SERVICES & Offerings
End of Life Planning & Support
As End of Life Guides, our my role is to provide compassionate, non-medical, holistic support that encompasses the emotional, spiritual, and practical needs of those facing the end of their life and the circle of loved ones who support them. We will work together to create an end-of-life plan and experience for you and your circle of support that is aligned with your values and allows for more peace and ease in your final days. End-of-life support can look like…
Family meeting facilitation to ensure your wishes are clearly communicated and your circle of support feels informed and resourced.
Service coordination with hospice and/or private caregiving or support services such as music therapy, meal delivery, housekeeping services, etc.
Respite for caregivers. A dying person’s circle of support also needs tended to. It is important that caregivers are given the opportunity to rest and recharge so they can continue in their role.
Compassionate conversation & life review.
Creation and integration of ceremony and ritual.
Vigil sitting. This is the period of time in the hours or days before death.

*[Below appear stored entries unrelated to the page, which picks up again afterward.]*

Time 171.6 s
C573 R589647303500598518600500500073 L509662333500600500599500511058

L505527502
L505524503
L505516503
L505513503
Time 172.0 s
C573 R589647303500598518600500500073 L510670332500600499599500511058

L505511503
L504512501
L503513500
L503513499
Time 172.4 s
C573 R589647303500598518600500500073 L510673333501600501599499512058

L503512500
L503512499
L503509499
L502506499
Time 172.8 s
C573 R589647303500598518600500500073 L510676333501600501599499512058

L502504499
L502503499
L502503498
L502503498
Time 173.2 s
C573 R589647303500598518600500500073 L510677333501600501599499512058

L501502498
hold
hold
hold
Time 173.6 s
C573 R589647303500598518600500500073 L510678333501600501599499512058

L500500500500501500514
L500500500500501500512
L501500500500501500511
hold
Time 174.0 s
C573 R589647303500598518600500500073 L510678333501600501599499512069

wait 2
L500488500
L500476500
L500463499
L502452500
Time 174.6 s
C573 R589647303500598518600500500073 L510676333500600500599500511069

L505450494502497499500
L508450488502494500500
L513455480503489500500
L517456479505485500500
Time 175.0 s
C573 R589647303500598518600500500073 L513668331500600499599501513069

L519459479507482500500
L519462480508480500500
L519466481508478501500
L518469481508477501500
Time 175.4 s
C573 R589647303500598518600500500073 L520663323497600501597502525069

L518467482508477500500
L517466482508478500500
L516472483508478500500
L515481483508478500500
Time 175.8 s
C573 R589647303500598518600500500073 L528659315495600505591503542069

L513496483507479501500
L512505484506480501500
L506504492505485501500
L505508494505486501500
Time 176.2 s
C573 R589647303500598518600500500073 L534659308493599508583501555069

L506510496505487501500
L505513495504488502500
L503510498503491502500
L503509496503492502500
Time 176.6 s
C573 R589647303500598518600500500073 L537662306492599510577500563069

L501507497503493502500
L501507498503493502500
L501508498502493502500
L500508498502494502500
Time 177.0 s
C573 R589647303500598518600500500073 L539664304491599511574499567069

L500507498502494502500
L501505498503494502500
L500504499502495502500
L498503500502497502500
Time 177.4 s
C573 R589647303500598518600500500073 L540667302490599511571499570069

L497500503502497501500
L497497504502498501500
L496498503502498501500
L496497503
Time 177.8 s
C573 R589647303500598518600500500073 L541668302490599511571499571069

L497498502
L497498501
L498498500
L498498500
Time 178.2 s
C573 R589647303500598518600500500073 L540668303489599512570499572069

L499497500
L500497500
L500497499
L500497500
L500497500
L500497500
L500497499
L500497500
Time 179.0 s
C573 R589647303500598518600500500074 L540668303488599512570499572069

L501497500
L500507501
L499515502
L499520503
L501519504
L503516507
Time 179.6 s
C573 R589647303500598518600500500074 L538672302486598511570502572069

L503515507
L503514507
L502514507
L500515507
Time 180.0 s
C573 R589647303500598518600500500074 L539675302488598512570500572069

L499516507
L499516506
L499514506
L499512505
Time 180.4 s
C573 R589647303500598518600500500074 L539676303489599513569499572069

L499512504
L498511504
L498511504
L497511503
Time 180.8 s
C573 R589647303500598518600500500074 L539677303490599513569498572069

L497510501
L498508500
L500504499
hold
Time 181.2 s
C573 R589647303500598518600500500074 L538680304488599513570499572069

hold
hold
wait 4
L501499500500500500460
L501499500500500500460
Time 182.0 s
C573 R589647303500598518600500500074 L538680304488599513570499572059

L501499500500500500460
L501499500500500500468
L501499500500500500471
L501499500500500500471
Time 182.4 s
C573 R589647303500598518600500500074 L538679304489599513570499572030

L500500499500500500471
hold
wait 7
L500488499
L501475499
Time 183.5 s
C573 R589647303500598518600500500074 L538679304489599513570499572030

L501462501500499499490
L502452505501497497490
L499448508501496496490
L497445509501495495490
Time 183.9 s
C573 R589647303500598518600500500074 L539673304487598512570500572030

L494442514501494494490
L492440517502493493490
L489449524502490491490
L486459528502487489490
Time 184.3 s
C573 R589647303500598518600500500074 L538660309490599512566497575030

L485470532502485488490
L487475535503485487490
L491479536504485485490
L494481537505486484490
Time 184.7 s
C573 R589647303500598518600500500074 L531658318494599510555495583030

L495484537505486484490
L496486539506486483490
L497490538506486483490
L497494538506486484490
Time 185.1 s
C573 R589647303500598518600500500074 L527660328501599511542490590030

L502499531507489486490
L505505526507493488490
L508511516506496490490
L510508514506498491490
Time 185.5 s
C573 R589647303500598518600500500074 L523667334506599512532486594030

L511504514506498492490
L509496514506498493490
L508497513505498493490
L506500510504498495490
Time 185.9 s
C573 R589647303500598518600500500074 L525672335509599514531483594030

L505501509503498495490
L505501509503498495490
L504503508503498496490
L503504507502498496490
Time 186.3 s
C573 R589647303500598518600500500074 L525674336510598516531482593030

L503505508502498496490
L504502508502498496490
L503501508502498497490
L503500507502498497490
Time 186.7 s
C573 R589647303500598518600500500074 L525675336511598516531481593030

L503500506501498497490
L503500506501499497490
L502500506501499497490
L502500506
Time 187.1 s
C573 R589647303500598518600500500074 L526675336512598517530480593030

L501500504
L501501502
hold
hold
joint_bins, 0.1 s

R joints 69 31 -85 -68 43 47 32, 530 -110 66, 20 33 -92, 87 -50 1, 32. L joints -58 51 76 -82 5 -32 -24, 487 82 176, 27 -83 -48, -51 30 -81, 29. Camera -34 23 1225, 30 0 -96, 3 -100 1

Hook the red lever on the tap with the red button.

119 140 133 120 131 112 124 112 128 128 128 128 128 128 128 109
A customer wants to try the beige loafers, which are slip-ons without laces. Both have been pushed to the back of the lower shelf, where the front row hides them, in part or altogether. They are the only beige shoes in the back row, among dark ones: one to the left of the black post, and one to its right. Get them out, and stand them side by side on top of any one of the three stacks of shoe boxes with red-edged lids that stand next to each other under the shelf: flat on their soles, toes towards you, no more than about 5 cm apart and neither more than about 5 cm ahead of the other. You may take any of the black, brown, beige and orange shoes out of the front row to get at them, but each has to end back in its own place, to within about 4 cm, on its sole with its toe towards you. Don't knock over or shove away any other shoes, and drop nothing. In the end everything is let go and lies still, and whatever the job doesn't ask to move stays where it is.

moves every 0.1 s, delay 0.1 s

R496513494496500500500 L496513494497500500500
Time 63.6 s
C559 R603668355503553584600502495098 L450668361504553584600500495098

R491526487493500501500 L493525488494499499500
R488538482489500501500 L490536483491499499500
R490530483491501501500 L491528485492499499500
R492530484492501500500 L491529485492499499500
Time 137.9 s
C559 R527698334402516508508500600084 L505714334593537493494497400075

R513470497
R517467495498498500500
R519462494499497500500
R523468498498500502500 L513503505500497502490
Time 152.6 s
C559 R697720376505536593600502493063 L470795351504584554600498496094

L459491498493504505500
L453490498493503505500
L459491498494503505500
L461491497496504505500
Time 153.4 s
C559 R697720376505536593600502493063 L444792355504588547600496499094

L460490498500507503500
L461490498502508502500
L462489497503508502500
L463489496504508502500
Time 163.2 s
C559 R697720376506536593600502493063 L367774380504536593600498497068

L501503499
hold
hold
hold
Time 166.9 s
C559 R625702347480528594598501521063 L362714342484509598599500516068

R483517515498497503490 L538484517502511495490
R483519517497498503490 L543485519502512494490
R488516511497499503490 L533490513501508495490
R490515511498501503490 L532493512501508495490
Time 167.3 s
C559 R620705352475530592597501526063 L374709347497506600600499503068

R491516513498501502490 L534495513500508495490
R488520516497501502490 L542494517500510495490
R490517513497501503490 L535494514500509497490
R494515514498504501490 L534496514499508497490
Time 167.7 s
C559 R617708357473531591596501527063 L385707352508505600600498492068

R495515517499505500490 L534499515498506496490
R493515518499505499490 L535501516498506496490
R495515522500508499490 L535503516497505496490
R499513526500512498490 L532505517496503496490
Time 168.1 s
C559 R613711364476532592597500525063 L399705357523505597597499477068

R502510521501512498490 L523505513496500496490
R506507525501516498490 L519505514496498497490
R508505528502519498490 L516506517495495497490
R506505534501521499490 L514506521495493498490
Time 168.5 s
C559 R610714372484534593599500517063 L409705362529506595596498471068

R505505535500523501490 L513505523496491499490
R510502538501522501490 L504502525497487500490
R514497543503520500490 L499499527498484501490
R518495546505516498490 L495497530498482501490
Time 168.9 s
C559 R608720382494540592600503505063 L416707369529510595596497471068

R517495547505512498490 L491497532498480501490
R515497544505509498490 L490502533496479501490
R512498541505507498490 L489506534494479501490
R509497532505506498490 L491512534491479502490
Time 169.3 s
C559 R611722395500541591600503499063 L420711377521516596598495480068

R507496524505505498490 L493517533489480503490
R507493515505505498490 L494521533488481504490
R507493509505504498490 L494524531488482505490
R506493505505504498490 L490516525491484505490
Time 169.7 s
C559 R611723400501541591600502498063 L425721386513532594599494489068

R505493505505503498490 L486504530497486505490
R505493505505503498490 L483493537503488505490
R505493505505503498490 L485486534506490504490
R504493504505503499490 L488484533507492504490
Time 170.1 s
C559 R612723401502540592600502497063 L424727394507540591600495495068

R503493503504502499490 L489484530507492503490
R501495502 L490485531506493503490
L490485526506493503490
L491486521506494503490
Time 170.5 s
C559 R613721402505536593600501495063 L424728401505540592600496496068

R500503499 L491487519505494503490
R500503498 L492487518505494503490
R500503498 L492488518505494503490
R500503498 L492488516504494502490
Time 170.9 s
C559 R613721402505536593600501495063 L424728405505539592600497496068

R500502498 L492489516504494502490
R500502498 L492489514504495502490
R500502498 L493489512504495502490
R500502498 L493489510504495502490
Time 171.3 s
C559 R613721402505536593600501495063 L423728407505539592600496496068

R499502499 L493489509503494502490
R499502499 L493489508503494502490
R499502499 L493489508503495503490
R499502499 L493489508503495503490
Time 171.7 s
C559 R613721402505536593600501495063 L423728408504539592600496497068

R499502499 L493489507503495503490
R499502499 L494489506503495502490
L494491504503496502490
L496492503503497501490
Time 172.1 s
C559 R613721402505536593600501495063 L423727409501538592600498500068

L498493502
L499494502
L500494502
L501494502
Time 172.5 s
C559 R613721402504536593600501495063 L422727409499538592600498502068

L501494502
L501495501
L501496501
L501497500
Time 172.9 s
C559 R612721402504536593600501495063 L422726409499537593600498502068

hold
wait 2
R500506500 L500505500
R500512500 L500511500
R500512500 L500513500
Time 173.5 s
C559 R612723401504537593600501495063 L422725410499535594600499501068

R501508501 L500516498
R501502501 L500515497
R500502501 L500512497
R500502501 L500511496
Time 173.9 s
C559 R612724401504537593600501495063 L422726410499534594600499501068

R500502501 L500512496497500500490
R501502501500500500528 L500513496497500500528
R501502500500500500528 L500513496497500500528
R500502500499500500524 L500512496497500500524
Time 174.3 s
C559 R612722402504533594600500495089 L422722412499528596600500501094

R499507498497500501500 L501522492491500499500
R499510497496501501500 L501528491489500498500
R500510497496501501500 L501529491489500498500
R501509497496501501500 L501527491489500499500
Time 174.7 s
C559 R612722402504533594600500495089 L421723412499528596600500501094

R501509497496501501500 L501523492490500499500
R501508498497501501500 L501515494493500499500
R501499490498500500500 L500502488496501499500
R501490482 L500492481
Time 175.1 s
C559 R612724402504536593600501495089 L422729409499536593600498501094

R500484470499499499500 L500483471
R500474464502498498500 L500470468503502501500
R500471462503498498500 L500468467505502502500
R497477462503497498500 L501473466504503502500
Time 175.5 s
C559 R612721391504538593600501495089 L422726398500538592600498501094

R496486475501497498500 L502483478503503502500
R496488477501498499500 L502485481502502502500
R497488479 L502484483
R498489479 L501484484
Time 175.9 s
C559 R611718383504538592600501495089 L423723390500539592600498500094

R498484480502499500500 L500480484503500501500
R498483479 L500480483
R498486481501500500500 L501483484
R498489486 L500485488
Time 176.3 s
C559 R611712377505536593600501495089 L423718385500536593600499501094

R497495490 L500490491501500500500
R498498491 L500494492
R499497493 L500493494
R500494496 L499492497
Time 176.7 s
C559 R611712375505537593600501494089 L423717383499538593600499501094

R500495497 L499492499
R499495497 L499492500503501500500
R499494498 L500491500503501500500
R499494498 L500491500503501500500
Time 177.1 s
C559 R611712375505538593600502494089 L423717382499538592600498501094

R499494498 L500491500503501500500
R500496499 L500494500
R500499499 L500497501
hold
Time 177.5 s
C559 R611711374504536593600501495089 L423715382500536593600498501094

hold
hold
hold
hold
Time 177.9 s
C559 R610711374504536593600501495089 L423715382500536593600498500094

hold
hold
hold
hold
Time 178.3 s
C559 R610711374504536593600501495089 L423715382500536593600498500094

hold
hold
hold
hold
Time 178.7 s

After death care. This can include a body washing & blessing & home funeral support or assistance with funeral or memorial service arrangements outside of the home
Grief support
Advanced Care Planning
Advanced care planning (ACP) is a process where individuals with decision-making capacity discuss and document their future healthcare wishes, essentially outlining what kind of medical treatment they want or don’t want to receive if they become unable to communicate their preferences due to a medical situation; this is typically done through a legal document called an advance directive. The process of advanced care planning is informed by your values and beliefs.
Advanced care planning is a multi-step process which includes reviewing the document, discussing how you might go about decision-making, including how to choose your healthcare agent, and then clearly documenting those decisions. We will also discuss ways to have conversations with loved ones about your wishes as this is often the most challenging aspect of advanced care planning.
As people age and their life circumstances and health conditions change, reviewing and communicating healthcare preferences is important to ensure those wishes are honored.
Grief Support
Grief is not something to fix or move past—it’s something to honor, tend to, and integrate. It can be hard in modern times to know that we will be protected and safe in grief, to know that we can come undone and that we will come out the other side. To be able to grieve well we must have time. Grief is not compatible with productivity and our culture values productively above all else. To be able to grieve well we need the support of community. Grief is nearly impossible to endure without the support of others. To be able to grieve well we must be brave. We fear death and loss and grief so it’s an act of courage to enter into grief. When we suspend grief and don’t allow the process of grieving, it doesn’t go away. It can come out sideways as anger, addiction, or disease.
I can support you in creating space for healing, cultivating remembrance, and finding ways to carry your grief with greater ease. Whether your loss is recent or years in the past, you do not have to walk this path alone. To be witnessed creates with-ness.
Education & Advocacy
For too long we’ve allowed fear to keep us from talking openly about death and dying. As a result, the beauty and gifts of being fully present at this threshold can be missed and grief can be complicated by regret or guilt. My goal is to empower you to reflect on and communicate your wishes for your dying experience and to encourage you to invite others, with curiosity and compassion, into more conversations where the reality of our mortality can be explored.
I believe that families should be empowered to care for their own during and after death. To use your hands and your body to care for someone you love in their final days and then lay them to rest, to participate in this sacred act, rather than just observing it, is everything. This is where true healing begins.
Through community presentations, small group workshops, film screenings, and community discussions, we seek to share information and resources to further the movement of returning deathcare to our families and community. Please reach out and we can discuss options specific to your needs, audience, and desired outcome.
Community & Connection
We can relinquish the idea of being strong and resilient on our own. We can relinquish a version of ourselves that chooses suffering over ease. We can relinquish being seen as capable of sustaining our lives on our own and we can claim something more powerful, more whole, more human. We can be a community.
We are stronger together. There is hope in connecting with people who are being brought to the edges of themselves by grief and still finding ways to love this world, those who still know how to laugh and plant seeds in the depths of despair.
Ernest Hemmingway once said, “In our darkest moments, we don’t need solutions or advice. What we yearn for is simply human connection-quiet presence, a gentle touch. These small gestures are the anchors that hold us steady when life feels like too much.”
We offer regular and ongoing opportunities to connect with others on this journey.